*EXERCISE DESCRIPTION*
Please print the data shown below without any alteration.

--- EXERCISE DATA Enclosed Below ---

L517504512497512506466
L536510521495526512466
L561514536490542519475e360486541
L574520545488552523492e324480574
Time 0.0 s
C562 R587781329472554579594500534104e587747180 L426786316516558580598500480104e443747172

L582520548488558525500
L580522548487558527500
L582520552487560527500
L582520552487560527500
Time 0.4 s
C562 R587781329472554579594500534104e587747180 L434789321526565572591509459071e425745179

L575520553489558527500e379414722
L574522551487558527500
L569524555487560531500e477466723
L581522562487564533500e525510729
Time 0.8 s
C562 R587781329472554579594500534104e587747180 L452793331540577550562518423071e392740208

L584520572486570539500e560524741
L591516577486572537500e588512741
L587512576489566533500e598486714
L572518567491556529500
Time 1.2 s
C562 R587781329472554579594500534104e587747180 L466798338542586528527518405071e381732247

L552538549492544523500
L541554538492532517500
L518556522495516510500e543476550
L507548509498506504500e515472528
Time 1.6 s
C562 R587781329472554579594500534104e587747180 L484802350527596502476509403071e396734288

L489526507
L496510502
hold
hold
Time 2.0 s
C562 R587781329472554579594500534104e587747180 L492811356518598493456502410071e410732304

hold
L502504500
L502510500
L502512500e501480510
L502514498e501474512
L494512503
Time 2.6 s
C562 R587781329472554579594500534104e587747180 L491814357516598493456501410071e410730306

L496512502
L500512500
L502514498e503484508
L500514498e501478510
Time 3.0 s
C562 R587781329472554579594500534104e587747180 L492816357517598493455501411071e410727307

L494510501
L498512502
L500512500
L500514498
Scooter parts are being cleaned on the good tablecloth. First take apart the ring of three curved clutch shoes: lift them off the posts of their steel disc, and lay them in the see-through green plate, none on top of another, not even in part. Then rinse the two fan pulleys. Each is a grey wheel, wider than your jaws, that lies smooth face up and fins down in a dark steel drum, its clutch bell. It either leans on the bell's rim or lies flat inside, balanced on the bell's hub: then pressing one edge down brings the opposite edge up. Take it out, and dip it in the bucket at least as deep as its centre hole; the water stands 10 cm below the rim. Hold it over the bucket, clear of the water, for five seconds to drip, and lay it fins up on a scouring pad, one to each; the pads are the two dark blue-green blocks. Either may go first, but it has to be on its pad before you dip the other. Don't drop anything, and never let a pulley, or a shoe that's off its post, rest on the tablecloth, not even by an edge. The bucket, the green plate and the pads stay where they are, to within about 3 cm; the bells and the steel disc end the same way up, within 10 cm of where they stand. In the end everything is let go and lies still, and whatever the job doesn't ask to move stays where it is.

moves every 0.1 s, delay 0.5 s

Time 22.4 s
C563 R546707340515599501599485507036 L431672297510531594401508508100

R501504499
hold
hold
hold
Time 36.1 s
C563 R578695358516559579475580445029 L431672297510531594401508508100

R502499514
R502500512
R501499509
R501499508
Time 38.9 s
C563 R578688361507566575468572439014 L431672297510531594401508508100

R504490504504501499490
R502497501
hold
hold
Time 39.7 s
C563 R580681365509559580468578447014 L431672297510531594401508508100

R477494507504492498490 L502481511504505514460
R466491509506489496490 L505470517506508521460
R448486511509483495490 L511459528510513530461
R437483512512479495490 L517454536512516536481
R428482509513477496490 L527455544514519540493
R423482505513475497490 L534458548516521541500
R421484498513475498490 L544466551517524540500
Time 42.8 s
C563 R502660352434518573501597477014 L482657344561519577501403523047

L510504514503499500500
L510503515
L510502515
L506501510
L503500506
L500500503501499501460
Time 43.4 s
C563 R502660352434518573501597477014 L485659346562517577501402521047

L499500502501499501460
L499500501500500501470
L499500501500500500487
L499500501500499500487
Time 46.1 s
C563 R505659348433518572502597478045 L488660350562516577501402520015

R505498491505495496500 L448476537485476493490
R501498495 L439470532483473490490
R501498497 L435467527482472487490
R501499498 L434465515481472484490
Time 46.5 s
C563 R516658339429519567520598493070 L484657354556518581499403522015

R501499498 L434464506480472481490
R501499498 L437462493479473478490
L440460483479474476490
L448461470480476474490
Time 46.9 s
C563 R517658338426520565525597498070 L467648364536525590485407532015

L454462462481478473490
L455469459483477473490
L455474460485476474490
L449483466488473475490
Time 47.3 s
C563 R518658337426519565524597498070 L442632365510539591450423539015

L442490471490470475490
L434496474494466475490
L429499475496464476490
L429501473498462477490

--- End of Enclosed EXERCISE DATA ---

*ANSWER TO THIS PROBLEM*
L517504512497512506466
L536510521495526512466
L561514536490542519475e360486541
L574520545488552523492e324480574
Time 0.0 s
C562 R587781329472554579594500534104e587747180 L426786316516558580598500480104e443747172

L582520548488558525500
L580522548487558527500
L582520552487560527500
L582520552487560527500
Time 0.4 s
C562 R587781329472554579594500534104e587747180 L434789321526565572591509459071e425745179

L575520553489558527500e379414722
L574522551487558527500
L569524555487560531500e477466723
L581522562487564533500e525510729
Time 0.8 s
C562 R587781329472554579594500534104e587747180 L452793331540577550562518423071e392740208

L584520572486570539500e560524741
L591516577486572537500e588512741
L587512576489566533500e598486714
L572518567491556529500
Time 1.2 s
C562 R587781329472554579594500534104e587747180 L466798338542586528527518405071e381732247

L552538549492544523500
L541554538492532517500
L518556522495516510500e543476550
L507548509498506504500e515472528
Time 1.6 s
C562 R587781329472554579594500534104e587747180 L484802350527596502476509403071e396734288

L489526507
L496510502
hold
hold
Time 2.0 s
C562 R587781329472554579594500534104e587747180 L492811356518598493456502410071e410732304

hold
L502504500
L502510500
L502512500e501480510
L502514498e501474512
L494512503
Time 2.6 s
C562 R587781329472554579594500534104e587747180 L491814357516598493456501410071e410730306

L496512502
L500512500
L502514498e503484508
L500514498e501478510
Time 3.0 s
C562 R587781329472554579594500534104e587747180 L492816357517598493455501411071e410727307

L494510501
L498512502
L500512500
L500514498
Scooter parts are being cleaned on the good tablecloth. First take apart the ring of three curved clutch shoes: lift them off the posts of their steel disc, and lay them in the see-through green plate, none on top of another, not even in part. Then rinse the two fan pulleys. Each is a grey wheel, wider than your jaws, that lies smooth face up and fins down in a dark steel drum, its clutch bell. It either leans on the bell's rim or lies flat inside, balanced on the bell's hub: then pressing one edge down brings the opposite edge up. Take it out, and dip it in the bucket at least as deep as its centre hole; the water stands 10 cm below the rim. Hold it over the bucket, clear of the water, for five seconds to drip, and lay it fins up on a scouring pad, one to each; the pads are the two dark blue-green blocks. Either may go first, but it has to be on its pad before you dip the other. Don't drop anything, and never let a pulley, or a shoe that's off its post, rest on the tablecloth, not even by an edge. The bucket, the green plate and the pads stay where they are, to within about 3 cm; the bells and the steel disc end the same way up, within 10 cm of where they stand. In the end everything is let go and lies still, and whatever the job doesn't ask to move stays where it is.

moves every 0.1 s, delay 0.5 s

Time 22.4 s
C563 R546707340515599501599485507036 L431672297510531594401508508100

R501504499
hold
hold
hold
Time 36.1 s
C563 R578695358516559579475580445029 L431672297510531594401508508100

R502499514
R502500512
R501499509
R501499508
Time 38.9 s
C563 R578688361507566575468572439014 L431672297510531594401508508100

R504490504504501499490
R502497501
hold
hold
Time 39.7 s
C563 R580681365509559580468578447014 L431672297510531594401508508100

R477494507504492498490 L502481511504505514460
R466491509506489496490 L505470517506508521460
R448486511509483495490 L511459528510513530461
R437483512512479495490 L517454536512516536481
R428482509513477496490 L527455544514519540493
R423482505513475497490 L534458548516521541500
R421484498513475498490 L544466551517524540500
Time 42.8 s
C563 R502660352434518573501597477014 L482657344561519577501403523047

L510504514503499500500
L510503515
L510502515
L506501510
L503500506
L500500503501499501460
Time 43.4 s
C563 R502660352434518573501597477014 L485659346562517577501402521047

L499500502501499501460
L499500501500500501470
L499500501500500500487
L499500501500499500487
Time 46.1 s
C563 R505659348433518572502597478045 L488660350562516577501402520015

R505498491505495496500 L448476537485476493490
R501498495 L439470532483473490490
R501498497 L435467527482472487490
R501499498 L434465515481472484490
Time 46.5 s
C563 R516658339429519567520598493070 L484657354556518581499403522015

R501499498 L434464506480472481490
R501499498 L437462493479473478490
L440460483479474476490
L448461470480476474490
Time 46.9 s
C563 R517658338426520565525597498070 L467648364536525590485407532015

L454462462481478473490
L455469459483477473490
L455474460485476474490
L449483466488473475490
Time 47.3 s
C563 R518658337426519565524597498070 L442632365510539591450423539015

L442490471490470475490
L434496474494466475490
L429499475496464476490
L429501473498462477490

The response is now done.